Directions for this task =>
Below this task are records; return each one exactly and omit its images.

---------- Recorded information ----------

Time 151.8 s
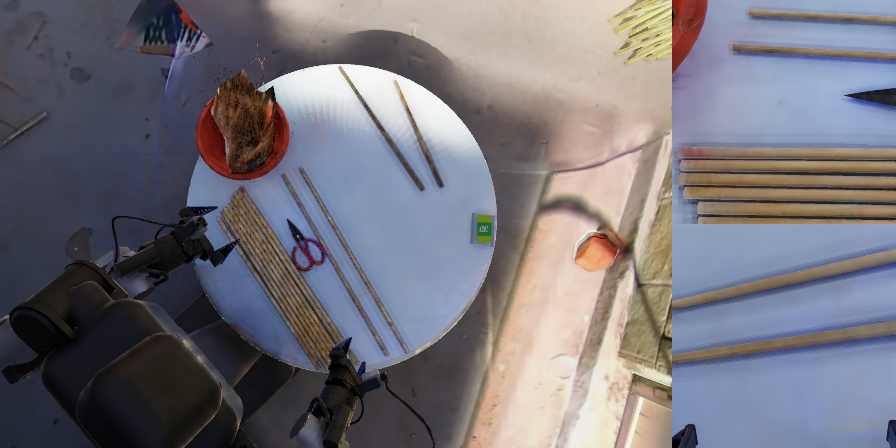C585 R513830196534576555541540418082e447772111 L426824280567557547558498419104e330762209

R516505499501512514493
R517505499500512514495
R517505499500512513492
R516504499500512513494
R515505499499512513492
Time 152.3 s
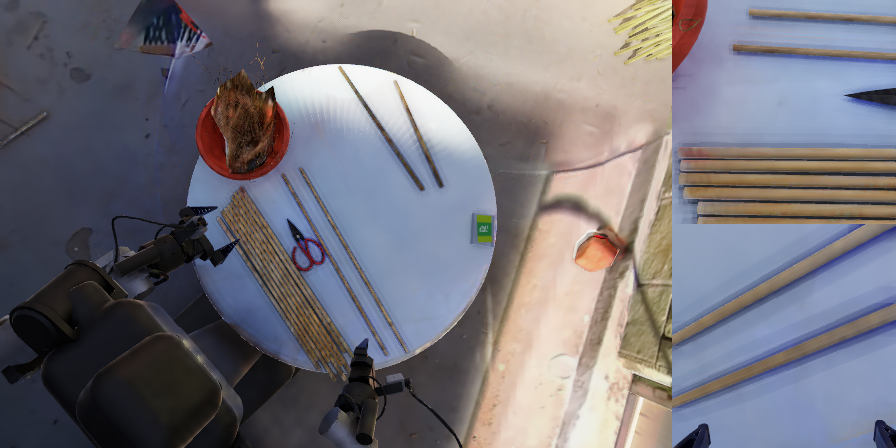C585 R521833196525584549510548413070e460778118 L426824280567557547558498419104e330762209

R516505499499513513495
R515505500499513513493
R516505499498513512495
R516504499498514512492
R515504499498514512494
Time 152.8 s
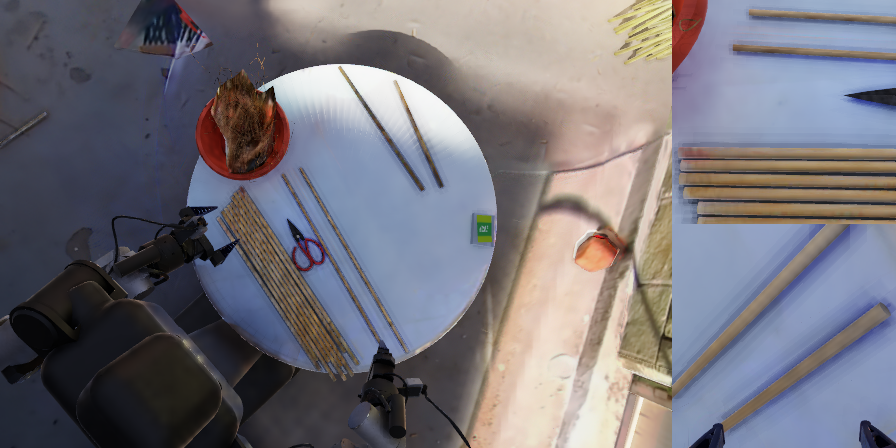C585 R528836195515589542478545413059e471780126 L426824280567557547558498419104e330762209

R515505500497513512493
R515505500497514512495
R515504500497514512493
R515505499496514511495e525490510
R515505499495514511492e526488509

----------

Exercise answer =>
Time 151.8 s
C585 R513830196534576555541540418082e447772111 L426824280567557547558498419104e330762209

R516505499501512514493
R517505499500512514495
R517505499500512513492
R516504499500512513494
R515505499499512513492
Time 152.3 s
C585 R521833196525584549510548413070e460778118 L426824280567557547558498419104e330762209

R516505499499513513495
R515505500499513513493
R516505499498513512495
R516504499498514512492
R515504499498514512494
Time 152.8 s
C585 R528836195515589542478545413059e471780126 L426824280567557547558498419104e330762209

R515505500497513512493
R515505500497514512495
R515504500497514512493
R515505499496514511495e525490510
R515505499495514511492e526488509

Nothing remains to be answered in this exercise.